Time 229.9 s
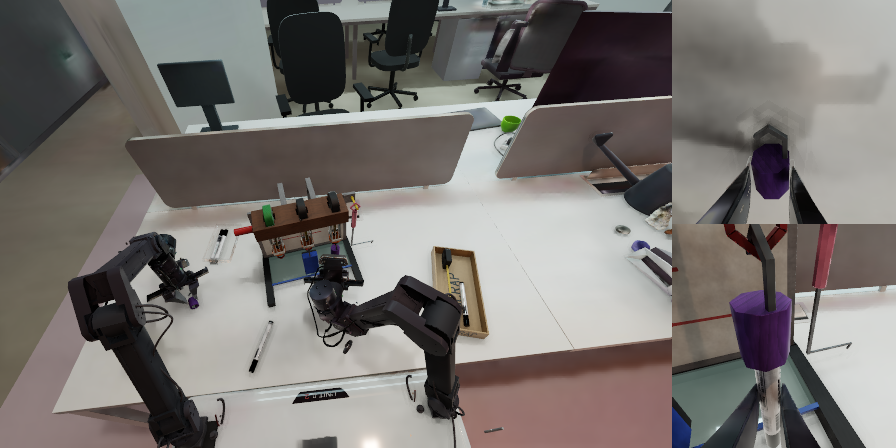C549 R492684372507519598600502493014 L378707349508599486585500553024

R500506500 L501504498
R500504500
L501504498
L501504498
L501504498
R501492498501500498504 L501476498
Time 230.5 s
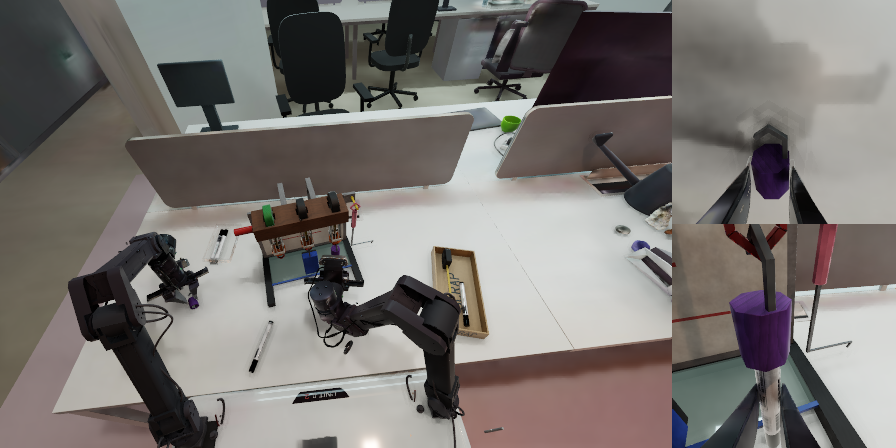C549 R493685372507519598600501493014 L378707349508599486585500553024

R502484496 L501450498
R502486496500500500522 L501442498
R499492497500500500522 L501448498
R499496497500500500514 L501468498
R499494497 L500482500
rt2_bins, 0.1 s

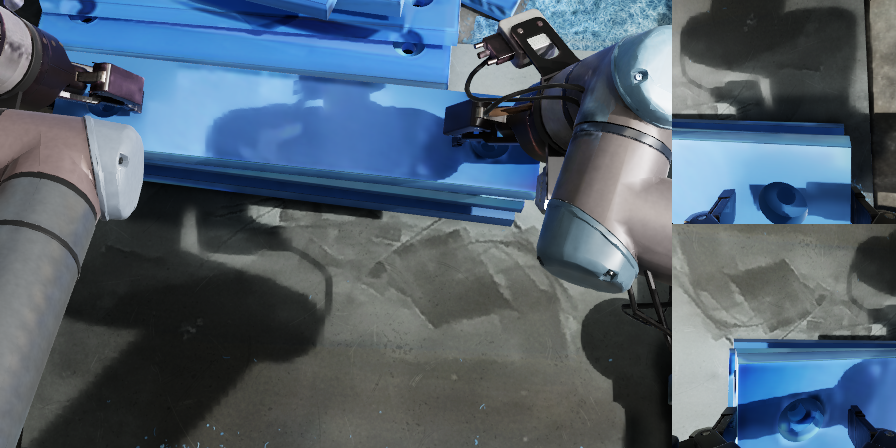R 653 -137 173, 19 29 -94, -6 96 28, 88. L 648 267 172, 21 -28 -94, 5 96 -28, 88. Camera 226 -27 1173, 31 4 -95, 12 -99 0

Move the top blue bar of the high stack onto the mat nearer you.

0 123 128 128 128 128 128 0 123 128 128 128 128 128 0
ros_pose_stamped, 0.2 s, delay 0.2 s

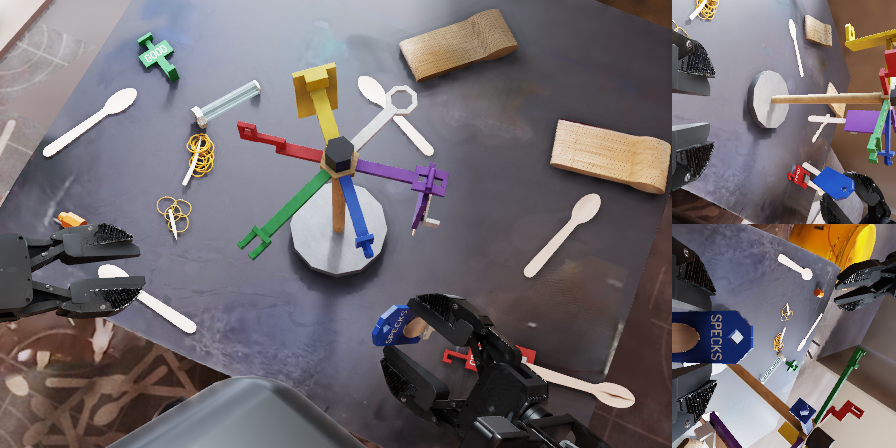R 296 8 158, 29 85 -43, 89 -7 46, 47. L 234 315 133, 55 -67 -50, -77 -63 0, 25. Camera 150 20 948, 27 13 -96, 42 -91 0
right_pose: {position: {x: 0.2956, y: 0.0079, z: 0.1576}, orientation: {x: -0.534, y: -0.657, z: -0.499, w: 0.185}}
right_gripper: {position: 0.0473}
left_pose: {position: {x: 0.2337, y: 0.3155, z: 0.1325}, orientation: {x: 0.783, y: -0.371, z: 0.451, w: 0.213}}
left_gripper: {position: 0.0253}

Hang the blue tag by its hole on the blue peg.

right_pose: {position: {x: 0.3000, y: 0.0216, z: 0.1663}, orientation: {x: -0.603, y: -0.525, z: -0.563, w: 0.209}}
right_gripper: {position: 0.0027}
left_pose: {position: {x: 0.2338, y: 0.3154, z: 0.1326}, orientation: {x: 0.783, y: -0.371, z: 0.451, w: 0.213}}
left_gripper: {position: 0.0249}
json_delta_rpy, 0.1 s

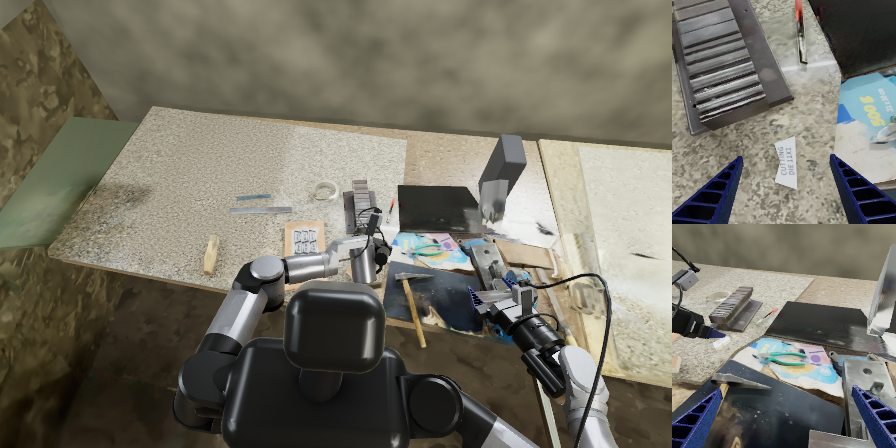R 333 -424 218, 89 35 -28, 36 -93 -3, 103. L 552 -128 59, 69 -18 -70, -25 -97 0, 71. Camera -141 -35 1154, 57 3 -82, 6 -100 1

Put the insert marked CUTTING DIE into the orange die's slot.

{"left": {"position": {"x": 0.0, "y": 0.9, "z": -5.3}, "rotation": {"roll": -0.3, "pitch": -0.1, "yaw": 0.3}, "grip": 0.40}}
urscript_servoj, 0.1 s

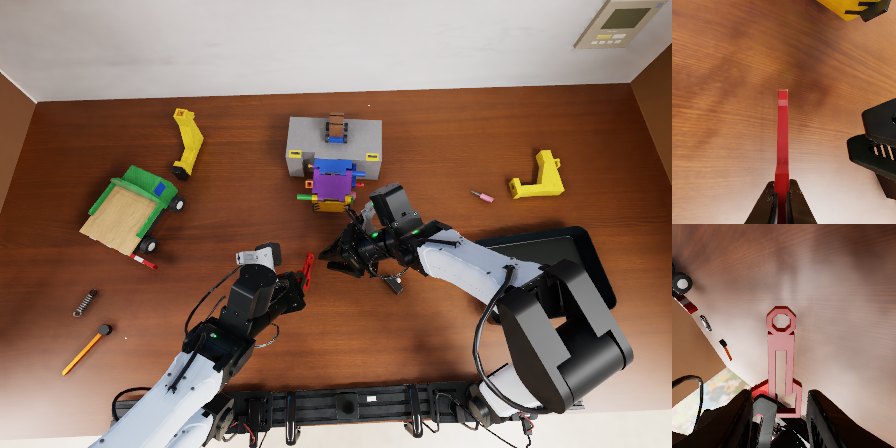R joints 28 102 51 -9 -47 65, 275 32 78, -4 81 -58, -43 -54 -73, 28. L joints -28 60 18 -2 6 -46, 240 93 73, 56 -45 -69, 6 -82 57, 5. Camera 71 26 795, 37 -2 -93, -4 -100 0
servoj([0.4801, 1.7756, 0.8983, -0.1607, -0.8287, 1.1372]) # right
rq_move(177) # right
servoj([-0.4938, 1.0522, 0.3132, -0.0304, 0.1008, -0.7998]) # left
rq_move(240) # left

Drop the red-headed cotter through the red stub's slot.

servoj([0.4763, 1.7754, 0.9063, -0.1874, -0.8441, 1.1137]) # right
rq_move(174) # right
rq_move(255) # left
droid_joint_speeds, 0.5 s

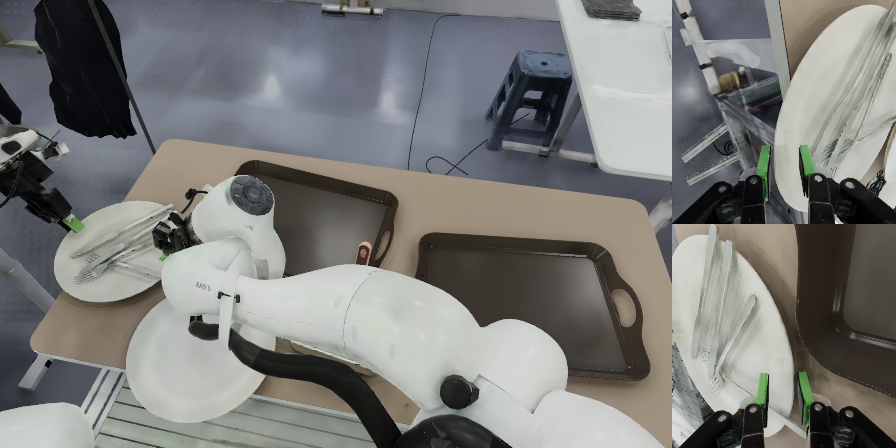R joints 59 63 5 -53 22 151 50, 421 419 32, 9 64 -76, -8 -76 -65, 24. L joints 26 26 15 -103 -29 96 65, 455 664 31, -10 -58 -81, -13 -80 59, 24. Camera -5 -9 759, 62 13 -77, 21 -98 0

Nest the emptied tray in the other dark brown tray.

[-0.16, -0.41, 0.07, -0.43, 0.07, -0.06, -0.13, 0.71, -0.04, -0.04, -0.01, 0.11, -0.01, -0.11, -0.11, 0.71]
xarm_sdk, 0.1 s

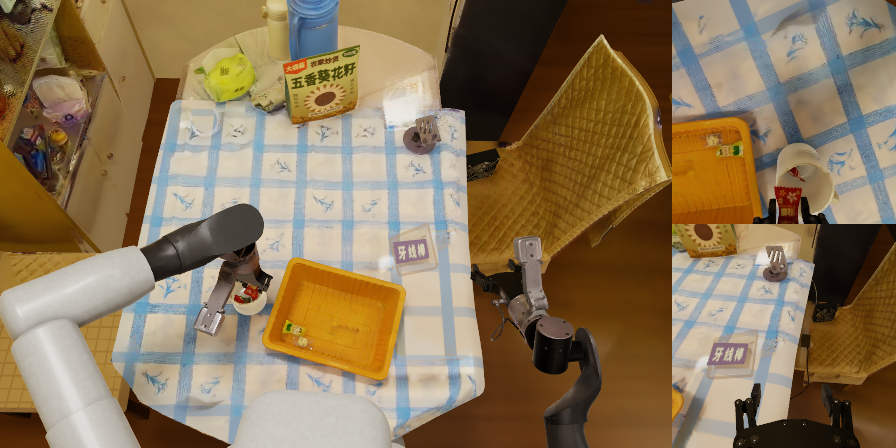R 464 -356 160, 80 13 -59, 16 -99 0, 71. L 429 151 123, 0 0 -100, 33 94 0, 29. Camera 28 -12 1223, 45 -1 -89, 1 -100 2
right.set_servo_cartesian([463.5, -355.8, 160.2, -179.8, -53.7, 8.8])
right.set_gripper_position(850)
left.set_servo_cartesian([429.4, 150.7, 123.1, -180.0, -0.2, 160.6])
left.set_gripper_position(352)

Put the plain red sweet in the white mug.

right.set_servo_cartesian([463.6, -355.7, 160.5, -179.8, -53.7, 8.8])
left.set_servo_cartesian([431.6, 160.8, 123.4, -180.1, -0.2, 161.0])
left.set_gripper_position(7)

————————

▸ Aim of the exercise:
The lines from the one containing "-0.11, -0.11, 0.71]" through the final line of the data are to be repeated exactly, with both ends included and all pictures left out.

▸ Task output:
[-0.16, -0.41, 0.07, -0.43, 0.07, -0.06, -0.13, 0.71, -0.04, -0.04, -0.01, 0.11, -0.01, -0.11, -0.11, 0.71]
xarm_sdk, 0.1 s

R 464 -356 160, 80 13 -59, 16 -99 0, 71. L 429 151 123, 0 0 -100, 33 94 0, 29. Camera 28 -12 1223, 45 -1 -89, 1 -100 2
right.set_servo_cartesian([463.5, -355.8, 160.2, -179.8, -53.7, 8.8])
right.set_gripper_position(850)
left.set_servo_cartesian([429.4, 150.7, 123.1, -180.0, -0.2, 160.6])
left.set_gripper_position(352)

Put the plain red sweet in the white mug.

right.set_servo_cartesian([463.6, -355.7, 160.5, -179.8, -53.7, 8.8])
left.set_servo_cartesian([431.6, 160.8, 123.4, -180.1, -0.2, 161.0])
left.set_gripper_position(7)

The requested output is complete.